By age 15, Mad Gilly already knew how to hold his liquor, deal from the bottom, fight dirty and shoot the eyes out of a buffalo nickel. Handsome and a charmer, he was liked by folks, but not well liked. Point of fact, he was more feared than fancied. After all, his mama was a witchy half-breed whore and he was as strong-headed as a mule on loco weed, and twice as dangerous, without the good sense to be afeard o’ fearful things.
That’s when Gilly had his first showdown with Bull Evans, necessitating the boy’s leave-taking of Rook. Bull had tried to jail young Gilly for public drunkenness, conducting the arrest with his usual ill temper and bad manners, but Gilly expressed his objection to Bull’s demeanor by pulling his Colt and shooting Bull in the head. Looking back, I can see why some thought Gilly may have overreacted a bit, but he was a boy of high spirits.
Afore Gilly lit out
of town, Sunny gave him a special stone necklace that she claimed had Humbabian powers. He guffawed, but put it on nonetheless. She told him to go to Humble’s Wood and find Trapper Dugan. He was the kind of a feller who could be helpful at a time like this. Gilly, not having anywhere else to go and, whatever else he was, still only a scared boy, took Sunny’s advice and disappeared into the woods afore Starr’s other gunmen could find him. Little did Gilly know what he would find waiting for him out in that forest.
><><
The Coming of Inky Dugan
By the time Gilly came strolling through the woods on that troubled day, Trapper Dugan had already moved on from the environs of Rook and was nowhere to be found. He had, though, left something behind him... a son, left in the care of a Humbabian squaw. Now whether she was the child’s birth mother or only his wet nurse no one knows for sure, but she was all the mama that boy would ever know. Before departing, Trapper Dugan had dubbed the boy “Inky”, for the jet black hair that covered most of the child’s body and the deep set eyes that sat in his head like bottomless blue-black pools of tar.
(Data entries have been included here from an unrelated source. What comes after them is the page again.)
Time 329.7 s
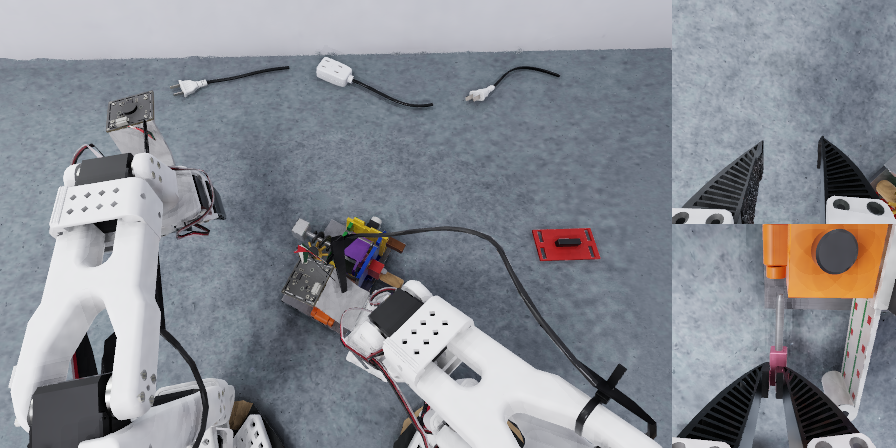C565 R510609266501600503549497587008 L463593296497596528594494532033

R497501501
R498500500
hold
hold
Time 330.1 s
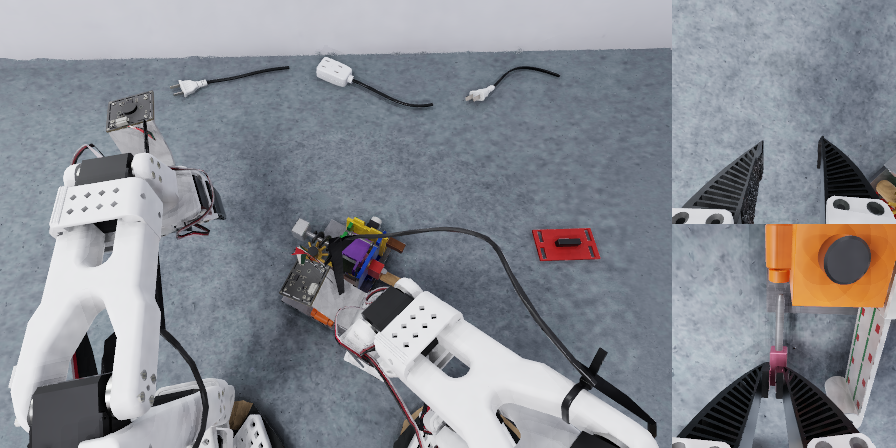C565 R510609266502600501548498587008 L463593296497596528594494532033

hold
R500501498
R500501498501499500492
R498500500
And that boy, Inky Dugan, he was raised a Hum. At the ripe ole age of 12, he was left in the woods by his mama to fend for hisself, as was required by the Humbabian warrior’s rite of ascension. She let his hand drop and Inky walked into those woods without a backward glance, and he never returned to the tribe thereafter. Whether that filled the squaw’s heart with pain or relief is unknowable, but I’d be acknowledging the corn of it to guess it was both.
So now here was Gilly, on the run, spotting a figure hightailing it across Humble’s Wood. At first he thought it was a grizz, but then he realized that it was a man what gamboled amongst the thickets, and so he hailed him. “Oyo, Mr. Dugan!” shouted Gilly, thinking the feller to be Trapper Dugan.
Inky froze in his tracks, shocked to hear a human voice calling his name, especially one spouting English… a tongue that generally predicated all sorts of shecoonery. But it was a tongue Inky knowed well enough, as it was taught him by a preacher what had lived briefly among the Hums, before they ate his holy heart. Inky cast his keen eye toward the sound and saw Gilly, standing beside a brickleberry bush in and amongst the chaparral.